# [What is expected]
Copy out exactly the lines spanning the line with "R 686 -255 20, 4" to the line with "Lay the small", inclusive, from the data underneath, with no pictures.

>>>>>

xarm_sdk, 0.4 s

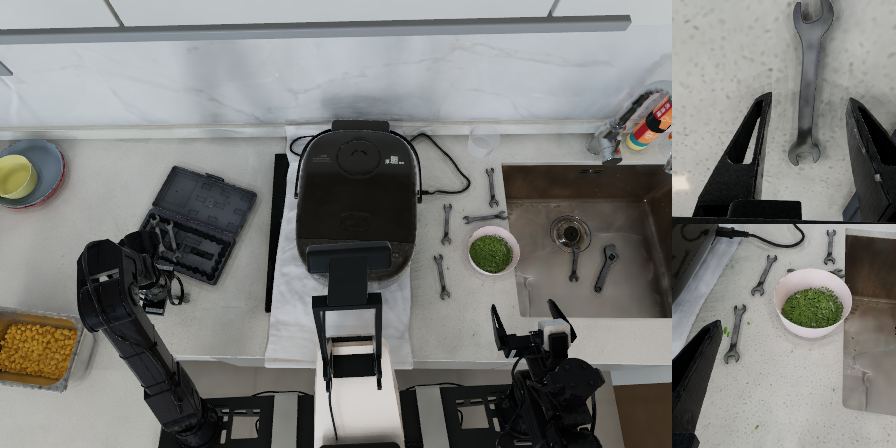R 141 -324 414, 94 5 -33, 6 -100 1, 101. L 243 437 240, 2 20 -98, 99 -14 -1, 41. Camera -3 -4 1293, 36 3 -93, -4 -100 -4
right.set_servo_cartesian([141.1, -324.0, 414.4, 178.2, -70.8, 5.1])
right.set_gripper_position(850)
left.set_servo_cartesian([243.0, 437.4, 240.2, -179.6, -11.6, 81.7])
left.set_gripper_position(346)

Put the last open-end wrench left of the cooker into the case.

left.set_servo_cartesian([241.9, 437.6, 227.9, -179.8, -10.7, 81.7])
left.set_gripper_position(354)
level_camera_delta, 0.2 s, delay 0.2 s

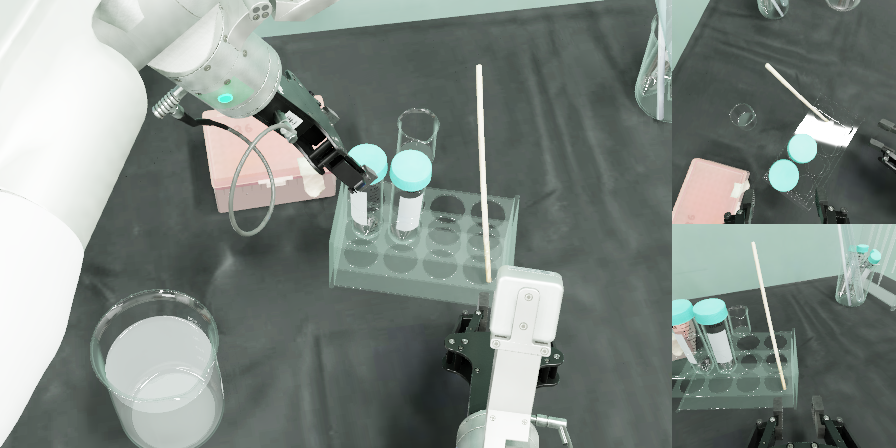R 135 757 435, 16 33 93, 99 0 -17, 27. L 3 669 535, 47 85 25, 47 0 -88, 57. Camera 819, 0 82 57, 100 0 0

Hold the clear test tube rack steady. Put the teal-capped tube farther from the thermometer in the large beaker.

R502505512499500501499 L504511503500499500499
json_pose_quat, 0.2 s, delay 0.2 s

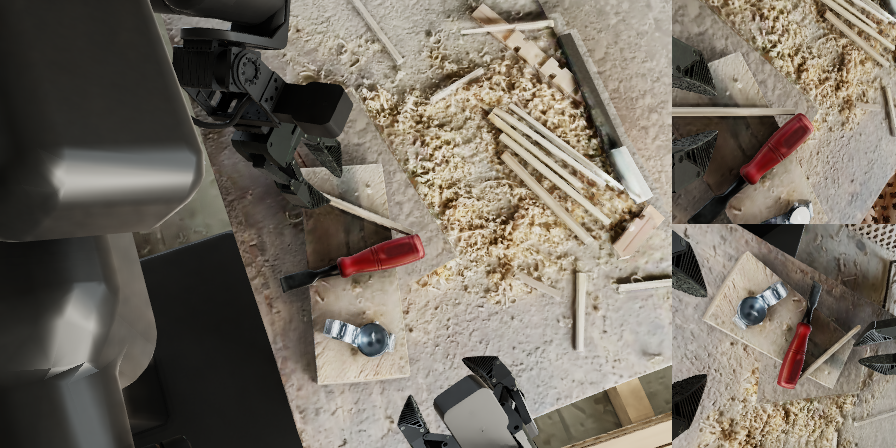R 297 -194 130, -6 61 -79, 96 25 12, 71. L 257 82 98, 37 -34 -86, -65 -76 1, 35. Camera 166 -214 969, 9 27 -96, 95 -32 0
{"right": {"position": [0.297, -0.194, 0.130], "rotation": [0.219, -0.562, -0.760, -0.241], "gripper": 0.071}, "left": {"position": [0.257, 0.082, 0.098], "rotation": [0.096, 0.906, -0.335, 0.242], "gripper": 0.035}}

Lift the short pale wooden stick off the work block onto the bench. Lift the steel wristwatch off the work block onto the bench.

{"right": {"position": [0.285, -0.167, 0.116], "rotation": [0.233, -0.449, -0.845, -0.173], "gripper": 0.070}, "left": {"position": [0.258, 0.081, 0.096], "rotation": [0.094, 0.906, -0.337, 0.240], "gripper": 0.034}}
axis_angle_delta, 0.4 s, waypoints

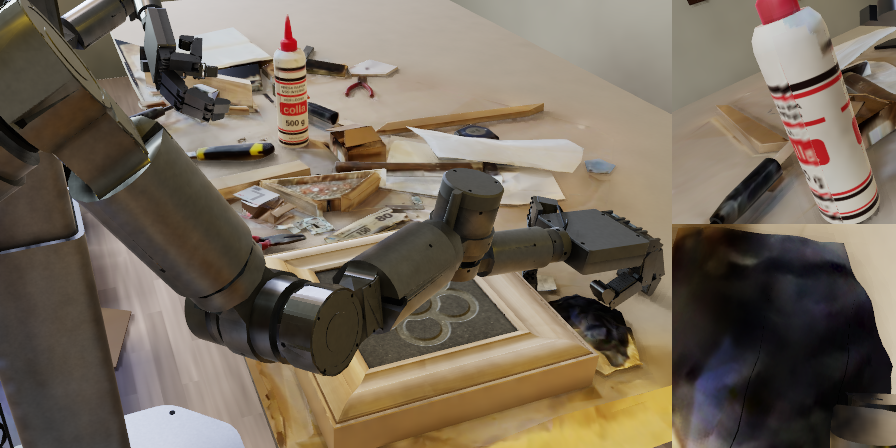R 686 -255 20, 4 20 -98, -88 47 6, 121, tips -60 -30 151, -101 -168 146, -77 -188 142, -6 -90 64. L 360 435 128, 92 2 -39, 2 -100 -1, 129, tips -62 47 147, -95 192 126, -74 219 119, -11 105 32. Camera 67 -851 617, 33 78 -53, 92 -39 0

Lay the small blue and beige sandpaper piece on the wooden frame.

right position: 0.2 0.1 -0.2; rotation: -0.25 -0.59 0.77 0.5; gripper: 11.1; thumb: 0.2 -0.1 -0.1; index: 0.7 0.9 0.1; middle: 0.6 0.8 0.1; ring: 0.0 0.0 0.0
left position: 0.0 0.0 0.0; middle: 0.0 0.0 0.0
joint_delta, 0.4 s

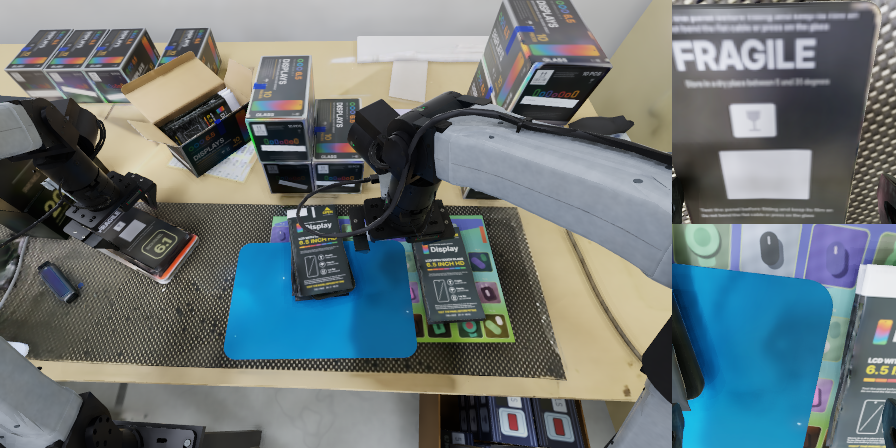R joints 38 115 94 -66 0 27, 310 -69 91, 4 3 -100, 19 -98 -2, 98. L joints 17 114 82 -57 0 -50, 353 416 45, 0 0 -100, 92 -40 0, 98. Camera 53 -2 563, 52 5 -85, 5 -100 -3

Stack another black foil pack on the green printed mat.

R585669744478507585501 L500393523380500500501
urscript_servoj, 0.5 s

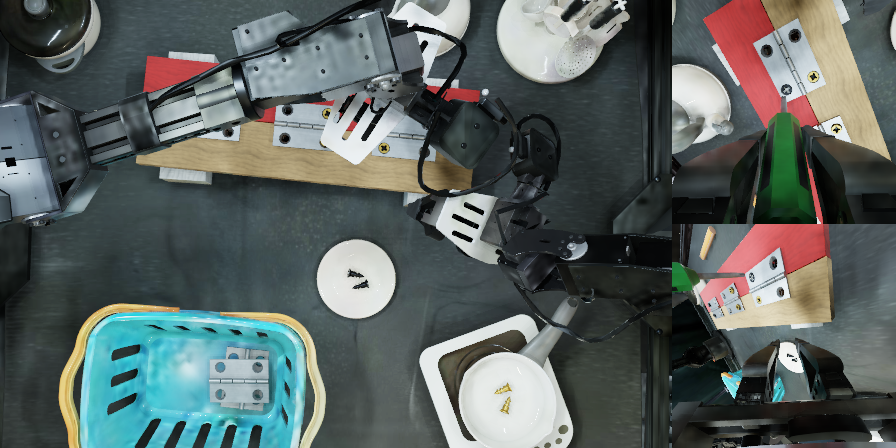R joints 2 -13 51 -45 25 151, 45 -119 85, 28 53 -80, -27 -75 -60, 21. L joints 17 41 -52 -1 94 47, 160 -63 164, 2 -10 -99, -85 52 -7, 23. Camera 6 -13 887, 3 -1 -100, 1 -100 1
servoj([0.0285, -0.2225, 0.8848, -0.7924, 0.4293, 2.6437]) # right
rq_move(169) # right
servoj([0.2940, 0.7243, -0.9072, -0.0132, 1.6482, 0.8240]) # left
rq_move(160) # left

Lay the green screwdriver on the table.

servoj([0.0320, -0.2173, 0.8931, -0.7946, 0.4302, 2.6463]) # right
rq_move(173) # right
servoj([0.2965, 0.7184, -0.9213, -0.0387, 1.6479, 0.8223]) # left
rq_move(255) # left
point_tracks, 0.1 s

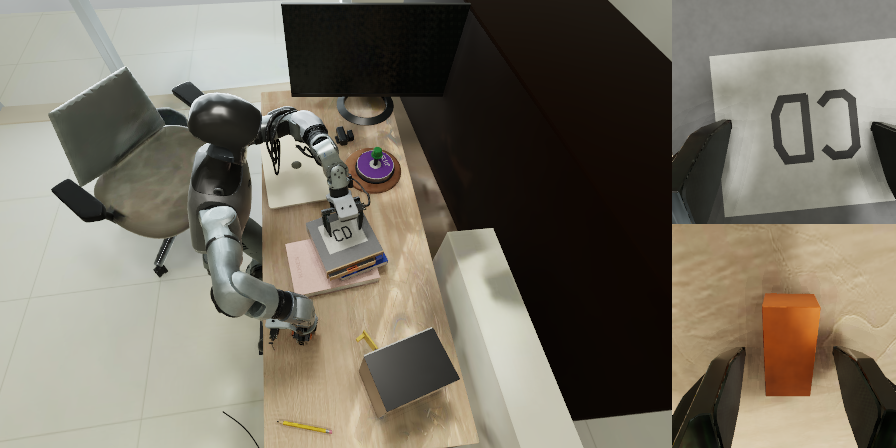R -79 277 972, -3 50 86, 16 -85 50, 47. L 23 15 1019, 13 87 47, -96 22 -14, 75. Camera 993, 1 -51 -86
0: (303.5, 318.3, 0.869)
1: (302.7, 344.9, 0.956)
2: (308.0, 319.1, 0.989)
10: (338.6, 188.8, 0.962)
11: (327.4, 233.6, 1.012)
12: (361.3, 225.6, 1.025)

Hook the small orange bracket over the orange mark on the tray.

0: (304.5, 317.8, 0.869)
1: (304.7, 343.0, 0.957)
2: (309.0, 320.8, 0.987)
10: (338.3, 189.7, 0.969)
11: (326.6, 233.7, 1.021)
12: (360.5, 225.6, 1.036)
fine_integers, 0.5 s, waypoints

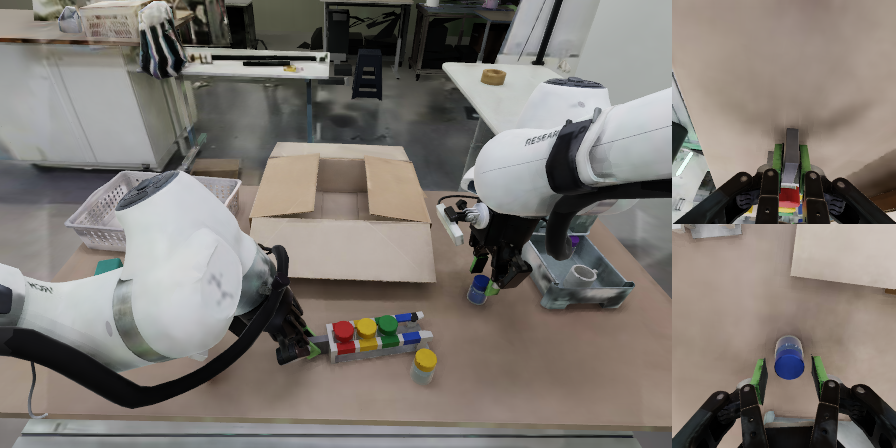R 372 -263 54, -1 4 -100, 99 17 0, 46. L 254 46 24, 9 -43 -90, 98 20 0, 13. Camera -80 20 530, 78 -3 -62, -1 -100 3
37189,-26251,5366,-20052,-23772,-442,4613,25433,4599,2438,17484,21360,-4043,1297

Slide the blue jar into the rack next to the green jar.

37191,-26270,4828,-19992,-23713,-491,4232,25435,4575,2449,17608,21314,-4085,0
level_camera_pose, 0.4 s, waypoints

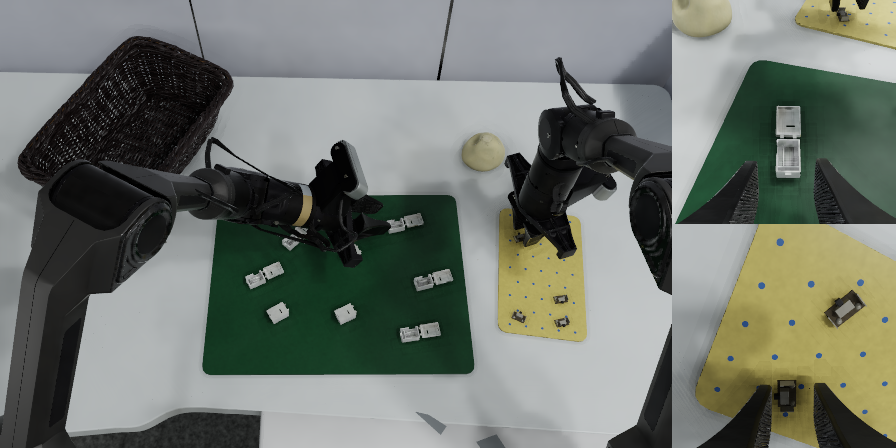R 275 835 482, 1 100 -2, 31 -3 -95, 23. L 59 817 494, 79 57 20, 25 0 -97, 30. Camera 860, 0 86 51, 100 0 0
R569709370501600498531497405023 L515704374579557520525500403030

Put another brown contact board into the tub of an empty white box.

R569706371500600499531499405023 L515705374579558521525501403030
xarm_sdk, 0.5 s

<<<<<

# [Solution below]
R 686 -255 20, 4 20 -98, -88 47 6, 121, tips -60 -30 151, -101 -168 146, -77 -188 142, -6 -90 64. L 360 435 128, 92 2 -39, 2 -100 -1, 129, tips -62 47 147, -95 192 126, -74 219 119, -11 105 32. Camera 67 -851 617, 33 78 -53, 92 -39 0

Lay the small blue and beige sandpaper piece on the wooden frame.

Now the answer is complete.